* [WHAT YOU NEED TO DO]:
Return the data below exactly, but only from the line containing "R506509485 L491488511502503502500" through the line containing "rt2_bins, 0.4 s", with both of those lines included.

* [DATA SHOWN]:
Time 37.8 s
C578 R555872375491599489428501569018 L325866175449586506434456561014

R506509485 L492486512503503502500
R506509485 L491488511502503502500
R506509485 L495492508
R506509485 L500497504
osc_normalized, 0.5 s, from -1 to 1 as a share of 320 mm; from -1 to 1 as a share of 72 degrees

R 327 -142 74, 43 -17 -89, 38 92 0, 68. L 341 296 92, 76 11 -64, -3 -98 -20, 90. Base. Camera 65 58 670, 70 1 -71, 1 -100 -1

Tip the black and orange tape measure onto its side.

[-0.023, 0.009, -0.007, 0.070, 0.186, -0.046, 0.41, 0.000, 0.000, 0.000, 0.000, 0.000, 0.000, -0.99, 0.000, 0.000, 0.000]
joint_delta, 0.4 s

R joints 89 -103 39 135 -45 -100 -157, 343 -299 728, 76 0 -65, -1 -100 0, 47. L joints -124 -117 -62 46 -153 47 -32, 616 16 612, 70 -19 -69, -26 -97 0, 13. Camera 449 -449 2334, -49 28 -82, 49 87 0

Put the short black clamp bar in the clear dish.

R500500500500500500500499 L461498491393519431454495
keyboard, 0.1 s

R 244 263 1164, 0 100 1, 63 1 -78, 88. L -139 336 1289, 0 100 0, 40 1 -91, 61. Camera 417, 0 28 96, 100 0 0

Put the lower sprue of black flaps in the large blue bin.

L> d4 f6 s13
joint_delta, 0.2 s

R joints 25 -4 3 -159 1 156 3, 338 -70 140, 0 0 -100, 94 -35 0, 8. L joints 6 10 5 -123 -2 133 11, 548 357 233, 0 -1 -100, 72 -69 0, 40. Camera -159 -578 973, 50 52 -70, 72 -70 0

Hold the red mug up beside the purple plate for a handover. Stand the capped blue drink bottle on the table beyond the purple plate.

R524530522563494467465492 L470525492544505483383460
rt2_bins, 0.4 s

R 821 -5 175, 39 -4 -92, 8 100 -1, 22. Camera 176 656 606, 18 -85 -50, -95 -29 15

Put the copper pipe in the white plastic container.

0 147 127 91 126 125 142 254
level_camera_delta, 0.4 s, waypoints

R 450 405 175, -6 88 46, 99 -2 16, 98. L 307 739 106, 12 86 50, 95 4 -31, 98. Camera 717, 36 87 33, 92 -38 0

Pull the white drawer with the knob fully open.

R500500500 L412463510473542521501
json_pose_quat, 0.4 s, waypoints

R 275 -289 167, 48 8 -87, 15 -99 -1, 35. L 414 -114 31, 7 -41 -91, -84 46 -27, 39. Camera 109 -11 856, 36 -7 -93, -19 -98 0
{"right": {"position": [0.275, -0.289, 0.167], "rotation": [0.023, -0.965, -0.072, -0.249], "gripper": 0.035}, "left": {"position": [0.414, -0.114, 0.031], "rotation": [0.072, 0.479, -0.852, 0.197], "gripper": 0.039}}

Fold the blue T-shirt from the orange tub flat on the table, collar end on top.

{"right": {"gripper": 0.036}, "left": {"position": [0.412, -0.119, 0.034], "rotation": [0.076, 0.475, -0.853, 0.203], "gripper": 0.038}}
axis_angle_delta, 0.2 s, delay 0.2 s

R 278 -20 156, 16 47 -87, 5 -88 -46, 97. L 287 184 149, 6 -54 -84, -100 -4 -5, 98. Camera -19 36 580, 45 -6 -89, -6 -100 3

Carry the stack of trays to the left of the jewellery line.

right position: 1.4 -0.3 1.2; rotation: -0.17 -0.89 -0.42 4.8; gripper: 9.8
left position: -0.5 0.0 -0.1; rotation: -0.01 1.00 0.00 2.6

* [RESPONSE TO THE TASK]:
R506509485 L491488511502503502500
R506509485 L495492508
R506509485 L500497504
osc_normalized, 0.5 s, from -1 to 1 as a share of 320 mm; from -1 to 1 as a share of 72 degrees

R 327 -142 74, 43 -17 -89, 38 92 0, 68. L 341 296 92, 76 11 -64, -3 -98 -20, 90. Base. Camera 65 58 670, 70 1 -71, 1 -100 -1

Tip the black and orange tape measure onto its side.

[-0.023, 0.009, -0.007, 0.070, 0.186, -0.046, 0.41, 0.000, 0.000, 0.000, 0.000, 0.000, 0.000, -0.99, 0.000, 0.000, 0.000]
joint_delta, 0.4 s

R joints 89 -103 39 135 -45 -100 -157, 343 -299 728, 76 0 -65, -1 -100 0, 47. L joints -124 -117 -62 46 -153 47 -32, 616 16 612, 70 -19 -69, -26 -97 0, 13. Camera 449 -449 2334, -49 28 -82, 49 87 0

Put the short black clamp bar in the clear dish.

R500500500500500500500499 L461498491393519431454495
keyboard, 0.1 s

R 244 263 1164, 0 100 1, 63 1 -78, 88. L -139 336 1289, 0 100 0, 40 1 -91, 61. Camera 417, 0 28 96, 100 0 0

Put the lower sprue of black flaps in the large blue bin.

L> d4 f6 s13
joint_delta, 0.2 s

R joints 25 -4 3 -159 1 156 3, 338 -70 140, 0 0 -100, 94 -35 0, 8. L joints 6 10 5 -123 -2 133 11, 548 357 233, 0 -1 -100, 72 -69 0, 40. Camera -159 -578 973, 50 52 -70, 72 -70 0

Hold the red mug up beside the purple plate for a handover. Stand the capped blue drink bottle on the table beyond the purple plate.

R524530522563494467465492 L470525492544505483383460
rt2_bins, 0.4 s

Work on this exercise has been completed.